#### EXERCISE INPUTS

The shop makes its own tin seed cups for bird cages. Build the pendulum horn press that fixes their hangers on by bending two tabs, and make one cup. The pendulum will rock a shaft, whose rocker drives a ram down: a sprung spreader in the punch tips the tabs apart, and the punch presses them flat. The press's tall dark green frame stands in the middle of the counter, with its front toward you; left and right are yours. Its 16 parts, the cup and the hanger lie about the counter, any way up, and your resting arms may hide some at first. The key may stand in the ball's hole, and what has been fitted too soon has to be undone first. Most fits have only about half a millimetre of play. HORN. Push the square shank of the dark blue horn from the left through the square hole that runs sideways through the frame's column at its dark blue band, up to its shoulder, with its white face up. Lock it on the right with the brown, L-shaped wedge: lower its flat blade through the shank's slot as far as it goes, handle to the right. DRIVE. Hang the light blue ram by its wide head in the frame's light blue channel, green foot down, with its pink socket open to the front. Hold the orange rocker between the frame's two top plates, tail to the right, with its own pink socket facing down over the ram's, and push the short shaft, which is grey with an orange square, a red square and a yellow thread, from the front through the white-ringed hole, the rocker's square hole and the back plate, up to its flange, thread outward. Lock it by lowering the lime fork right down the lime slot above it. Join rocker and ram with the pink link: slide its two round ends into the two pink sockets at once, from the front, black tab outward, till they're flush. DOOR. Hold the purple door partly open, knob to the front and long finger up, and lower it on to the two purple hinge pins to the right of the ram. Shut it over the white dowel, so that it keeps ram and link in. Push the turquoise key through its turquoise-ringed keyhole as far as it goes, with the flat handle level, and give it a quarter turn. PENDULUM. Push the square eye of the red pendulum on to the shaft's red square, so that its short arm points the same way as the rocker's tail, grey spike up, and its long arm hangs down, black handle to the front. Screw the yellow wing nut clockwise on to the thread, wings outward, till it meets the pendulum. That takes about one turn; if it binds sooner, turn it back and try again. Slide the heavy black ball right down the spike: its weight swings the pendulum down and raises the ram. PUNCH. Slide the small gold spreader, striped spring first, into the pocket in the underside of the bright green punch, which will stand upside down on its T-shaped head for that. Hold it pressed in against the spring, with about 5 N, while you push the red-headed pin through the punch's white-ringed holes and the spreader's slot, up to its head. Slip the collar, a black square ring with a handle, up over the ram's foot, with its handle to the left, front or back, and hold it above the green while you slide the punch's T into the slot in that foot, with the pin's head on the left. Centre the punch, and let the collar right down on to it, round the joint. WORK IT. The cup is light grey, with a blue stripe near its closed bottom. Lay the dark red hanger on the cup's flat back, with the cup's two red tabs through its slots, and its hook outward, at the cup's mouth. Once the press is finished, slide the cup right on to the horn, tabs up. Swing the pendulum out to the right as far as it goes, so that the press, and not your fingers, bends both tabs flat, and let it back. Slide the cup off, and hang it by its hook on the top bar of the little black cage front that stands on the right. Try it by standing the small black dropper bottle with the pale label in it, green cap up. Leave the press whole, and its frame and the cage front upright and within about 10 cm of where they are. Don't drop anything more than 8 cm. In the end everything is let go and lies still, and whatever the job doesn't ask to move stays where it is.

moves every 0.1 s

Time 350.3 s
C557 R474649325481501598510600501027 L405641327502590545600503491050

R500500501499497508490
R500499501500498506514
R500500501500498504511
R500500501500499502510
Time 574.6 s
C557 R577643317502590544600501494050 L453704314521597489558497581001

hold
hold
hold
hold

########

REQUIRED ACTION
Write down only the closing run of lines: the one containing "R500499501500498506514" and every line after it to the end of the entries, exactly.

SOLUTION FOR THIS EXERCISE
R500499501500498506514
R500500501500498504511
R500500501500499502510
Time 574.6 s
C557 R577643317502590544600501494050 L453704314521597489558497581001

hold
hold
hold
hold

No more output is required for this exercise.